Doğrusu, Clinton’un Demokrat Parti adayı olması çok şaşırtıcı bir durum olmayacak. Sanders’ın zorlamalarının yetersiz kalacağı ilk günlerden beri belliydi. Birçok insan Sanders’i aşan seçim kampanyasının bir sürpriz yapabileceğini düşünse bile, bu sürprizi önce Sanders engelledi. Gelir ve servet eşitsizliğinin ötesine geçemeyen söylemleri, son derece sınırlı emperyalizm eleştirisi ve ABD’deki bireysel silahlanma konusunda ırkçılarla benzer noktadaki tavırları, Sanders’ın radikalizminin sınırlarını gösterdi. Yoksulları sandığa çekemedi. Bu durumda da Demokrat Parti saflarından düzene verilen oylar Clinton için yeterli oldu.

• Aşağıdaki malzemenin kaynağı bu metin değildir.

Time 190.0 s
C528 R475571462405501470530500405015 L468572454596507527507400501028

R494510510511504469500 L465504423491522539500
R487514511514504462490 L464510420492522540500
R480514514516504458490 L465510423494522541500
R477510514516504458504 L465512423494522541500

Demokrat Parti’de sürpriz, belli bir grubun Sanders’ın seçim kampanyasına karşı tutumları oldu. Bu grup, özellikle sosyal bilim bölümlerinde profesörlük unvanı taşıyan akademisyenlerdi. Sanders’ın birçok ülke için sıradan olan ücretsiz eğitim ve sağlık tekellerinin zayıflatılmasını öngören politikaları, akademisyenler tarafından imkansız ve yanlış politikalar olarak sunuldu. Olmaz, dediler. Devlet borçları artacak ve uzun vadede ekonomiyi çok kötü etkileyecekti. Sanders’çılar asgari ücret artmalı, dediler. Akademisyenlere göre, asgari ücret artışı da çok fazla olmamalıydı. İktisatçı deyimiyle, marjinal olmalıydı. Ücretler çok artarsa sermaye kaçar dediler; işsizlik artar. Yalçın Küçük’ün deyimiyle şom ağızlılık yaptılar. Defalarca yanlışlanan teorileri savundular. Çoğu Demokrat olan profesörler, herkese insanca yaşam sunmanın imkansızlığını anlatmaya soyundular. Bunu yaparken sosyalizme küfür etmekten hiç imtina etmediler.

NEREYE?

Bundan sonraki süreçte Demokrat Parti ve Cumhuriyetçi Parti kongre düzenleyecekler. Bu kongre sonucunda her iki partinin de başkan adayları kesinlik kazanacak. Normal koşullarda, kongre sonrasında partiler, kendi adaylarını başkan yapabilmek için mücadele verirlerdi. Ancak Trump’ın varlığı bu seçimi öncekilerden çok farklı kılacağa benziyor. Parti’nin en yüksek mevkisinde buluna Paul Ryan’ın “Henüz Trump’i desteklemeye hazır değilim.” ve Koch kardeşlerin “Aslında Clinton çok da kötü bir aday değil.” sözleri, Trump'ın CP tarafından çok da desteklenmeyeceğini işaret ediyor. Solun ise Trump korkusuyla düzenin adayı Clinton’a yöneleceği tahmin ediliyor. Dünyanın birçok yerinde görülen bu eğilim, solcuların toplumdan uzaklaşmasına ve güvenilirliklerini yitirmelerine neden oluyor.